I don't for a minute think that blogposts about exercise are the most thrilling blogposts , coming slightly below dreams although significantly above cat pictures.
However, because I started writing about my embracing of exercise, if I don't carry on, there will be readers thinking, yeah, we knew it,it would be a passing phase, she'd soon give up. So it acts as a motivation. There is also a part of me that hopes that maybe someone thinks 'bloody hell if that fat lazy cow can do it, there's no excuse for me' and that would be a positive thing in itself. (If they then act on their thought!).
I am pleased to report that my weight is holding absolutely steady since the last time I reported it, which is two kilogrammes heavier than four months ago, and makes me more than twenty kilogrammes overweight. Yet several people have said stuff like "You're looking really well" or "You've lost so much weight". I patiently explain I have lost fat and built muscle.
Jimmy going back to work full time plus not long after the clocks going back has rather stymied the excellent routine and mutual encouragement we had developed. It had been at least a couple of weeks since I got the bike out, lame excuses like it's cold, it's wet, it goes dark early,and the lamest of the lot...the best way to get the bikes out is to wheel them outside the front door of the shed, lock the shed from within, leave by the back door of the shed, lock the kitchen door, go to front door, put on outdoor shoes, go outside front door...at which point there is a risk, however slight, of the bike being nicked. So I decided to carry it through the house, which is a lot less hassle than unbolting and bolting the shed door.
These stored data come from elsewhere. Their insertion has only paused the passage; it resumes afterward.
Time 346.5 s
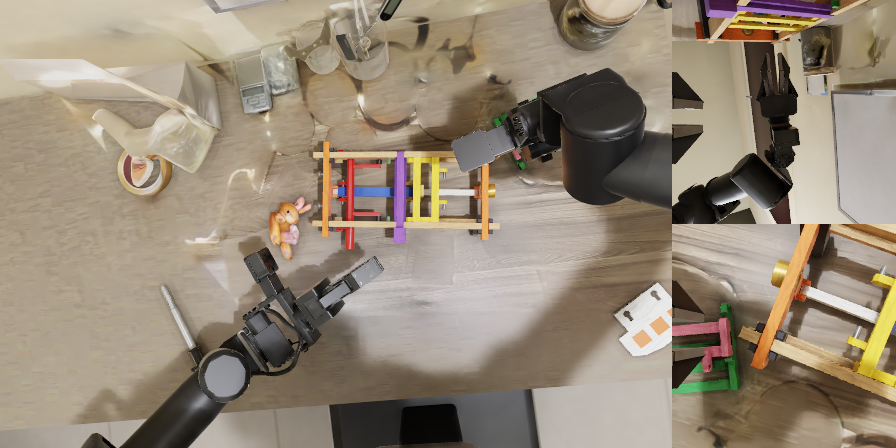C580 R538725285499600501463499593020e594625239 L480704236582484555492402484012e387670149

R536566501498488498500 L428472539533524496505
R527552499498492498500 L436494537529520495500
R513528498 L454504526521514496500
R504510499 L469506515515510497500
On Saturday I went out to Tooting Common for an hour, and this glorious sunny and clear morning I cycled to the top of Brockwell Park and gazed for many miles across the skyline of London, soaking in the UV Rays of the sun. Really, being out in the cold is no big deal presuming one is well wrapped up and gloved. The cold hits the face initially but that soon goes. Until you stop, then the chill breeze once again hits the face moistened by light sweat a ladylike glow.
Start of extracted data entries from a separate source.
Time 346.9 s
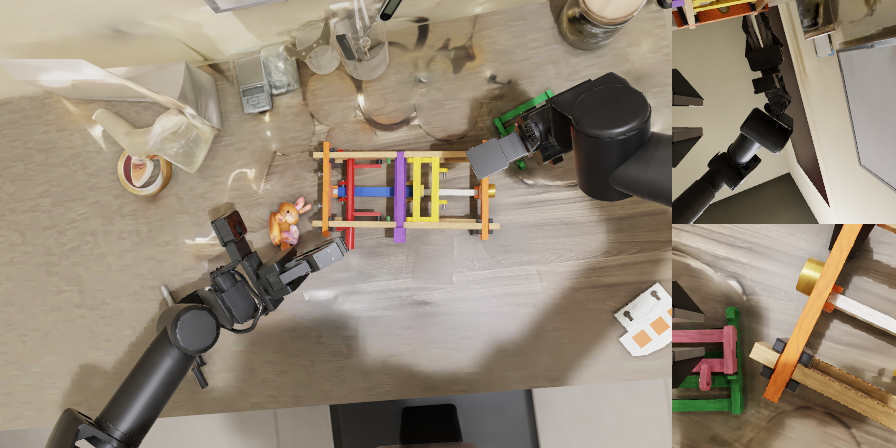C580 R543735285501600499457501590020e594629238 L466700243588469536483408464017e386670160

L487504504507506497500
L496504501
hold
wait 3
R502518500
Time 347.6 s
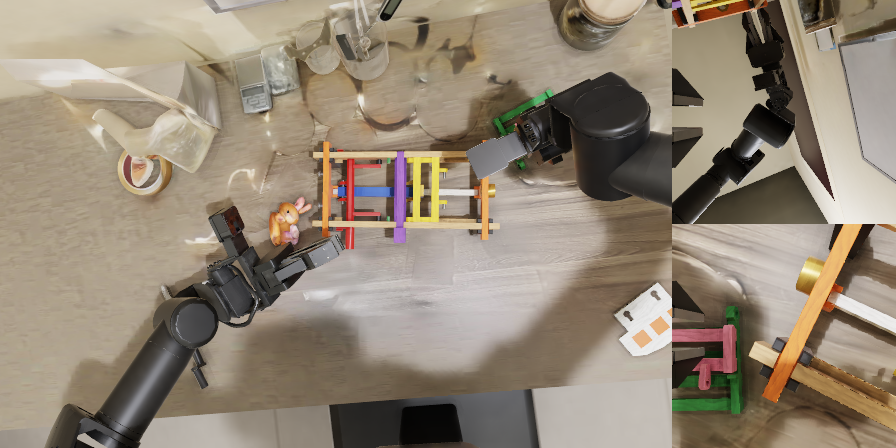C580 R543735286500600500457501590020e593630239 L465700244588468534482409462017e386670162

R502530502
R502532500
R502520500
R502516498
I went swimming yesterday evening. I did six lengths to warm up and realised that in that five or so minutes I had effortlessly completed what represented a full session not very long ago. Oh heck, what do I do now? More lengths. One thing that I wonder about. As I get fitter and more muscular I find I am doing more lengths in a shorter time than it took to do fewer. So eg I can do a lot more in 20 minutes than I used to do in 30 minutes. Is it more important to up the number of lengths, in order to continue to do half an hour, or to have a target number of lengths in shrinking time period, or to increase the time and the intensity in the pool?
I picked up a leaflet from my Pharmacist which says being active on five or more days of the week - 30 minutes for general health benefits and 60 minutes to 'help you lose weight and stop the weight going back on'. Then it categorises various activities - eg strolling (light), cycling, 10-12 mph (moderate) or swimming, crawl (vigorous) but doesn't really say whether 60 minutes of 'light' is equivalent to 30 minutes of 'vigorous' or whatever.
And I also don't like that constant use of the word 'weight'. I don't give a damn what I weigh; if I did I would have collapsed disheartened in tears and given up disillusioned by now. I am far more interested in waist measurement, and hip-to-waist ratio (and would be even more interested if I could actually locate my waist). This is known in everyday parlance as dress size. Above my navel I have the beginnings of a muscular and well-defined six-pack; below my navel I have a bloated gut that is not a pretty sight and can only be disguised by my droopy breasts hanging down (that last bit is a joke, my boobs are very pert thank you).
It's not just a theoretical moan with me.
I am absolutely and totally not losing any weight whatsoever, yet I am measurably fitter and clearly less fat than I was four months ago. If I was on some supervised programme, be it Fat Fighters or the NHS, I would be weighed in the balance and found lacking, or rather, found not lacking, but would be judged a failure.
I'm strong, energetic, high self-esteem, high level of knowledge and therefore don't give a shit, but if I were different, I would probably by now have embarked on some lunatic diet contradictory to basic science, would be feeling totally miserable, and would soon fall off the diet, and with the damage done to my metabolism and Christmas looming, I would balloon up by another five kilogrammes or more, or at least a dress size, which would make me more depressed, so launch me onto another faddy diet, doomed to fail, which would notch my fat levels up higher whilst stripping away my muscle.
Surely a major contributory factor to the 'obesity epidemic' is the cynical marketing of and profiteering from stupid damaging diets that screw-up people's bodies. One of the (many) evils of unfettered capitalism.
But what excuse the NHS has, I don't know. Although, significantly, their Change4Life website, about tackling childhood obesity, does not use the word 'weight' once but does say
There is a clear link between having too much fat in your body and preventable illnesses like diabetes, coronary heart disease, cancer and depression.
Which is gratifying. But the Department of Health has a strategy called Healthy Weight, Healthy Lives which does not seem at all helpful. And their PSA target is defined by weight. Sigh. It should be fat. Fat. Fat not weight.